COMMENTARY

A Negative APRV Trial in ARDS

Aaron B. Holley, MD

Disclosures

June 29, 2018

Recently, I reviewed a randomized, controlled trial (RCT)[1] comparing acute respiratory distress syndrome (ARDS) management with protocolized airway pressure release ventilation (APRV) with low-tidal-volume (LTV) ventilation. APRV showed superiority for the primary outcome, ventilator-free days, and a number of secondary outcomes. Mortality in the intensive care unit and hospital days were not significantly different, but both showed trends toward improvement with APRV. I saw this trial, in conjunction with previously published physiologic data, as a major step forward in supporting APRV for ARDS outside the setting of "rescue therapy."

An RCT published online recently found that APRV dramatically increased mortality in children with ARDS when compared with LTV.[2] The study was stopped early, after only 52 children were enrolled, because of the mortality difference (53.8% versus 26.9% among controls; relative risk, 3.2 [1.0-10.1]; P = .089).

This prompted two pediatricians to write an editorial.[3] While they conclude their piece by advising caution before using APRV in children, they use data applicable to adults to help make their case.

So, should the pediatric RCT or the accompanying editorial influence our opinion of APRV for ARDS in adults?
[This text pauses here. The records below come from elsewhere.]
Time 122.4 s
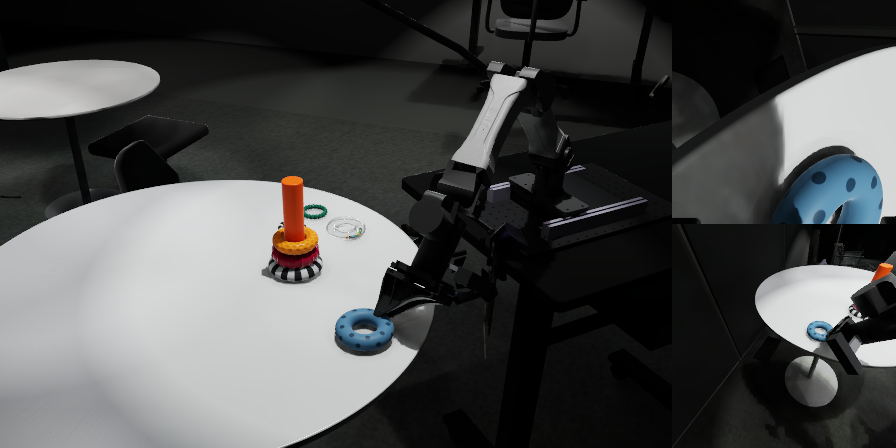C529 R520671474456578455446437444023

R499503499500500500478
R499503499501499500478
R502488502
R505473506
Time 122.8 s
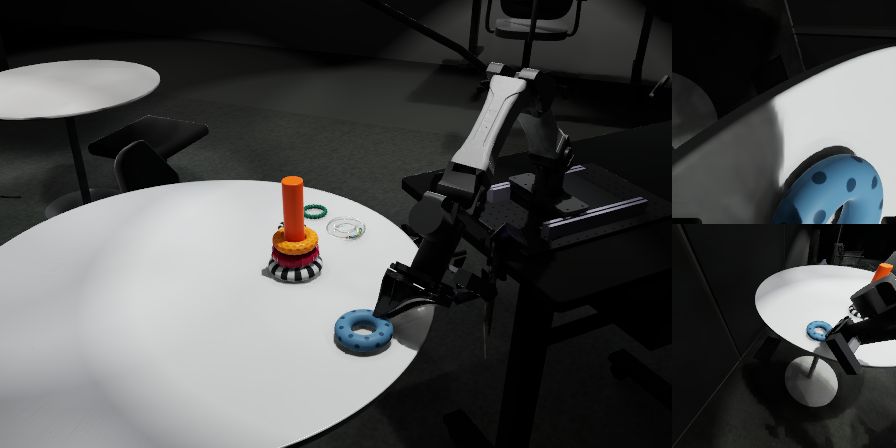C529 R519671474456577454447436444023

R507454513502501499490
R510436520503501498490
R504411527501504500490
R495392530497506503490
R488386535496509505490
Looking closely at the pediatric RCT, it seems the groups were unbalanced at baseline. Patients randomized to APRV had a significantly lower PaO2:FiO2 and higher oxygenation index, suggesting they had worse disease at enrollment. The authors of the editorial suggest that this imbalance is not enough to account for the large 28-day mortality difference—ergo, it must be due to APRV.

I have two issues with this logic:

  1. It seems even less likely that APRV could generate such a large increase in mortality; and

  2. The authors of the editorial criticize the positive APRV adult trial[1] for having similar imbalances at baseline (in this case, the APRV group had a lower burden of comorbid disease and less pressor use).
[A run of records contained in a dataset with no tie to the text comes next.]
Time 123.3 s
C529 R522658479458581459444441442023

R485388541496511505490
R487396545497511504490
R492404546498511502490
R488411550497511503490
So how do we reconcile the disparate results between these two RCTs?

The APRV titration strategies were slightly different, there were some imbalances at baseline, and one enrolled adults and the other enrolled children. More important, though, they were both small, single-center studies. The most likely reason for the discrepant results is type I error. In fact, this should be expected given the sample sizes. When it comes to biologic plausibility, I do not believe APRV, when compared with LTV, could dramatically increase ventilator-free days or double mortality at the 28-day mark.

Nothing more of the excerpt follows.